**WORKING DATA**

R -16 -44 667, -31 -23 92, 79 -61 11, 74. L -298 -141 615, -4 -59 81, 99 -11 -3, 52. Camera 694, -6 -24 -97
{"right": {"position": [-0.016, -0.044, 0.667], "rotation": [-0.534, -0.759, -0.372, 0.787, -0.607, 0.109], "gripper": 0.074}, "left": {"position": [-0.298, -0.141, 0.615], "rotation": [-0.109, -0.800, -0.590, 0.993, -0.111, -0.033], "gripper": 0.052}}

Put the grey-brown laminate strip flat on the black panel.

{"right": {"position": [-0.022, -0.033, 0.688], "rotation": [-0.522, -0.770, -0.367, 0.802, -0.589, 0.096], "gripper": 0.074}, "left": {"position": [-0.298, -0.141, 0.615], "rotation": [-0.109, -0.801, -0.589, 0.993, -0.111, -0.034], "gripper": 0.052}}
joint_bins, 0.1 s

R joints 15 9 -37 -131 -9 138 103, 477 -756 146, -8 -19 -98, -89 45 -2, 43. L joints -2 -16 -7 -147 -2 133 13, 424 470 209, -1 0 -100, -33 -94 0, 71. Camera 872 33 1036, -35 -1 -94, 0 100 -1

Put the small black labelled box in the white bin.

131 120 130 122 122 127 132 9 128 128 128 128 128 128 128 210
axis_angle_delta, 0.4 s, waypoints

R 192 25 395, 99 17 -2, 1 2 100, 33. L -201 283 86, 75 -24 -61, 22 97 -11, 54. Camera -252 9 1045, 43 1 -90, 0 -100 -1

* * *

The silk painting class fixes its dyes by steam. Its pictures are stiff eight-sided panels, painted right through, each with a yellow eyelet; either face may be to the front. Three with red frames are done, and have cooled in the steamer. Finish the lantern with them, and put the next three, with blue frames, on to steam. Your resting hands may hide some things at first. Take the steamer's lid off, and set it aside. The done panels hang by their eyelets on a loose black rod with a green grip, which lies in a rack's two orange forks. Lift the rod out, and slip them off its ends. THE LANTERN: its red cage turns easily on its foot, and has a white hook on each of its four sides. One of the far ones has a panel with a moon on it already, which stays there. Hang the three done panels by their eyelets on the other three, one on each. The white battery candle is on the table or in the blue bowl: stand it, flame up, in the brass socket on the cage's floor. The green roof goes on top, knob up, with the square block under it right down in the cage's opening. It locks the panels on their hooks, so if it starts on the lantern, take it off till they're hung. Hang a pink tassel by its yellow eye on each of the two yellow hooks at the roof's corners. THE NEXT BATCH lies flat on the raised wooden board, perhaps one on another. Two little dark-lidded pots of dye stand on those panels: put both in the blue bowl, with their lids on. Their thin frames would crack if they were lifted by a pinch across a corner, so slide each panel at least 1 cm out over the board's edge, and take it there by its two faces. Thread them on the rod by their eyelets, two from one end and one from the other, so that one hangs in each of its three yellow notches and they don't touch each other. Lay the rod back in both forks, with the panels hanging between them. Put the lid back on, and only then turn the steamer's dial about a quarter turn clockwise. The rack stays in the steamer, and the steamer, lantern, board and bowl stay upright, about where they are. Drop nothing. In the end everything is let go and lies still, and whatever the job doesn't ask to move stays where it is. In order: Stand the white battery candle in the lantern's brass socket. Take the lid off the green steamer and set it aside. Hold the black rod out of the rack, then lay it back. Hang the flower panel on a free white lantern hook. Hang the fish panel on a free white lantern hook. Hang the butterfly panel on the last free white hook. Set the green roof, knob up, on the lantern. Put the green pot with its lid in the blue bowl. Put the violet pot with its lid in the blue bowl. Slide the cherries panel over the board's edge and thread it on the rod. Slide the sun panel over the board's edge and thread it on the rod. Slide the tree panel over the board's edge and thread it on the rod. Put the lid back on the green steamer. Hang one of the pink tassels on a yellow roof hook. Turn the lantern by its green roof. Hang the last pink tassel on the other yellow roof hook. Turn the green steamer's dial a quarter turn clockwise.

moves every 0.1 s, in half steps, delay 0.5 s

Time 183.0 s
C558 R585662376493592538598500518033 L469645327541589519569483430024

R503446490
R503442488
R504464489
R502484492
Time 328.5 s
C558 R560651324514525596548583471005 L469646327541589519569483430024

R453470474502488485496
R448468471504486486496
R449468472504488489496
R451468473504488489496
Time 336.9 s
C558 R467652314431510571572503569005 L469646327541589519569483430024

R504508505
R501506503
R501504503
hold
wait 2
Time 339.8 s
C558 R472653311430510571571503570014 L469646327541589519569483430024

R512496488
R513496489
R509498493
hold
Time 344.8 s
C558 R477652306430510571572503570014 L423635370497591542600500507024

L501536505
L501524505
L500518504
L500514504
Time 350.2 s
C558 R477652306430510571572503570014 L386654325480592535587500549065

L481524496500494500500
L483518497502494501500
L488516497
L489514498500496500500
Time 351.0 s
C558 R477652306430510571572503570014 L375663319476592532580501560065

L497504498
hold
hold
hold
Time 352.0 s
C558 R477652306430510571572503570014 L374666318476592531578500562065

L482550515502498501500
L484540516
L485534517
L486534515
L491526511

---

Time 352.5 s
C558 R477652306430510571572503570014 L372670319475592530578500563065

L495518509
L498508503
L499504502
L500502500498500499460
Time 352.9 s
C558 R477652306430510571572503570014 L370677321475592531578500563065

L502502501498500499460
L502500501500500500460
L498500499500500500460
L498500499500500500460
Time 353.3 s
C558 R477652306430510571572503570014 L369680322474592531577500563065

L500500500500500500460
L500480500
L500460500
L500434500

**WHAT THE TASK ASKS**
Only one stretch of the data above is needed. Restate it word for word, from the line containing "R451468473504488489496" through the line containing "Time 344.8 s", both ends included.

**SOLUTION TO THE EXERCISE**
R451468473504488489496
Time 336.9 s
C558 R467652314431510571572503569005 L469646327541589519569483430024

R504508505
R501506503
R501504503
hold
wait 2
Time 339.8 s
C558 R472653311430510571571503570014 L469646327541589519569483430024

R512496488
R513496489
R509498493
hold
Time 344.8 s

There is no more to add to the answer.